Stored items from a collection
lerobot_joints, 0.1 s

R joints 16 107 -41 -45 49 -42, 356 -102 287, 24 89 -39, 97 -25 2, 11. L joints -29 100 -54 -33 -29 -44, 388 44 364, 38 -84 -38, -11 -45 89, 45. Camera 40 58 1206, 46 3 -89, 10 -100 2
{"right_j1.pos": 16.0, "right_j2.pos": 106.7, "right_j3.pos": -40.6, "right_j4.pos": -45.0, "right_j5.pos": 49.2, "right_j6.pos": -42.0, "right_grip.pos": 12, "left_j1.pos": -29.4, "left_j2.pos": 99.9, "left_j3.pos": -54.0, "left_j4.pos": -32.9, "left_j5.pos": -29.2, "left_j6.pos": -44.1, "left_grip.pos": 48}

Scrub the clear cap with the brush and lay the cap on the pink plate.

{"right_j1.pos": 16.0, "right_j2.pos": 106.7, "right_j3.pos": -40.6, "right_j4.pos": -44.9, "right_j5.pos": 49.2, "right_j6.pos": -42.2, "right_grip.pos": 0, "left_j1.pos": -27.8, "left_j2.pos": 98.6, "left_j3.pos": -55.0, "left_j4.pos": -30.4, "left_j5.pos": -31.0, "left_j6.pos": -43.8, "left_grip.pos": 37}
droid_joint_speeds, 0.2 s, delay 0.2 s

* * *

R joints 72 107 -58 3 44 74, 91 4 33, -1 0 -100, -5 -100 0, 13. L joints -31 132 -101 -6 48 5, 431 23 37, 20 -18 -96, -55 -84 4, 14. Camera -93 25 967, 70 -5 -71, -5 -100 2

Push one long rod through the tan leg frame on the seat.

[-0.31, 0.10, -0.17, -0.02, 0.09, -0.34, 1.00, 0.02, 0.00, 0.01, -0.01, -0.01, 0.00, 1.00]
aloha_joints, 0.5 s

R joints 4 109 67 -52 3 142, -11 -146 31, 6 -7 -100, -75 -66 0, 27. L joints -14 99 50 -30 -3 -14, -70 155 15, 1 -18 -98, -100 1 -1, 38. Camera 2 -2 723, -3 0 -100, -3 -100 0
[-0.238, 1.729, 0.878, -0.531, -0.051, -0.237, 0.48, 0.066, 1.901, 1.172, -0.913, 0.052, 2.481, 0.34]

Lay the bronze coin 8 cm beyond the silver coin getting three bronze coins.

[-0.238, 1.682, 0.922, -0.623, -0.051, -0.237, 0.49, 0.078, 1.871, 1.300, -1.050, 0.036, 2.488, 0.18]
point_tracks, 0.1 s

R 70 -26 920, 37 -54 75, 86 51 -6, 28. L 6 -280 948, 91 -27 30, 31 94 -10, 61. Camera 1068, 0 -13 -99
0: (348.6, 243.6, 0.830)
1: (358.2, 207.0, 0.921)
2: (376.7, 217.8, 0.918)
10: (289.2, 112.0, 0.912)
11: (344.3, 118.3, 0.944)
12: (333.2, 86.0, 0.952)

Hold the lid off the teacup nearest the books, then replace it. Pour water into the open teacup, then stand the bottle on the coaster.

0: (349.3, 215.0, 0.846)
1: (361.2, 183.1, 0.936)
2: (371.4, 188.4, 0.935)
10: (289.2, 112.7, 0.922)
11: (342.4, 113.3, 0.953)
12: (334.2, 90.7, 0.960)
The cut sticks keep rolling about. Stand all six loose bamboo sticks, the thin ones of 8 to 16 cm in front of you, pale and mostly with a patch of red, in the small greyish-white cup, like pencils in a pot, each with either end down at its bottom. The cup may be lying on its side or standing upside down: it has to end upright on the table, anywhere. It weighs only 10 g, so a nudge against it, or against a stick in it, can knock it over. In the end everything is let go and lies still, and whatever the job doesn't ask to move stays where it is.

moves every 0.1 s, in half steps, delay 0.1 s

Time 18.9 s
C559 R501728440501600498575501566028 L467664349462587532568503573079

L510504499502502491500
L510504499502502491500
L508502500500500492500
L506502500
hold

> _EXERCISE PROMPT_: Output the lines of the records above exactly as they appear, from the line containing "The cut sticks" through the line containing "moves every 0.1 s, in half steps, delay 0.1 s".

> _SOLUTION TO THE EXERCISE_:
The cut sticks keep rolling about. Stand all six loose bamboo sticks, the thin ones of 8 to 16 cm in front of you, pale and mostly with a patch of red, in the small greyish-white cup, like pencils in a pot, each with either end down at its bottom. The cup may be lying on its side or standing upside down: it has to end upright on the table, anywhere. It weighs only 10 g, so a nudge against it, or against a stick in it, can knock it over. In the end everything is let go and lies still, and whatever the job doesn't ask to move stays where it is.

moves every 0.1 s, in half steps, delay 0.1 s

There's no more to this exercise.